Eine Wirtschaftlichkeitsprüfung wurde eingeleitet

Wirtschaftlichkeitsprüfungen beginnen grundsätzlich damit, dass dem Vertragsarzt mitgeteilt wird, dass gegen ihn von Amts wegen oder auf Antrag hin eine Wirtschaftlichkeitsprüfung eingeleitet wurde. Meistens erhält der Vertragsarzt ein persönliches Schreiben vom Prüfungsausschuss, in dem zum Beispiel im Falle einer Durchschnittsprüfung darauf hingewiesen wird, dass er im Quartal X/Y den Vergleichswert der Fachgruppe um einen bestimmten Prozentsatz überschritten habe. In diesem Schreiben wird noch keine Maßnahme wegen Unwirtschaftlichkeit festgesetzt.

Was ist nun zu tun?

In dem Schreiben wird der betroffene Vertragsarzt auf die Möglichkeit hingewiesen, zu der behaupteten Überschreitung eine schriftliche Stellungnahme abzugeben, die fast immer an eine Frist (in der Regel zwischen 3 und 4 Wochen) geknüpft ist. Diese Möglichkeit der Stellungnahme sollte auf keinen Fall ungenutzt bleiben! Das Ziel des betroffenen Vertragsarztes muss in diesem frühen Verfahrensstadium sein, die Wirtschaftlichkeit seines Verhaltens darzulegen und damit schon an dieser Stelle das Verfahren zu beenden.

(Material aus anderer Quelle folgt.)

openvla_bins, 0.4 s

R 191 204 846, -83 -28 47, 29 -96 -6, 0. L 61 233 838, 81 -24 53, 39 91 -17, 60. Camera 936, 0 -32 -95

Ausschluss von Argumenten (Präklusion)

Abgesehen davon ist zu berücksichtigen, dass nur im Verfahren vor den Prüfungs- und Beschwerdeausschüssen Praxisbesonderheiten und kompensatorische Einsparungen vorgetragen werden dürfen! Werden derartige Einwendungen erstmals im Gerichtsverfahren erhoben, so bleiben sie nach anerkannter bundessozialgerichtlicher Rechtsprechung unberücksichtigt - und zwar auch dann, wenn sie zutreffen und geeignet wären, statistische Auffälligkeiten zu rechtfertigen! Jeder Vertragsarzt hat somit im Verfahren zur Überprüfung der Wirtschaftlichkeit eine Mitwirkungspflicht! Bevor er aber eine Stellungnahme abgeben kann, muss der Vertragsarzt klären, in welchem Bereich seiner ärztlichen Tätigkeit er auffällig geworden ist: handelt es sich um eine Überschreitung bezüglich der ärztlichen Behandlungsweise oder der ärztlichen Verordnungsweise? Je nachdem ist darzulegen, warum die vorgenommenen ärztlichen Behandlungen der Patienten beziehungsweise deren Versorgung mit Arzneimitteln in dem betreffenden Quartal oder Jahr wirtschaftlich waren.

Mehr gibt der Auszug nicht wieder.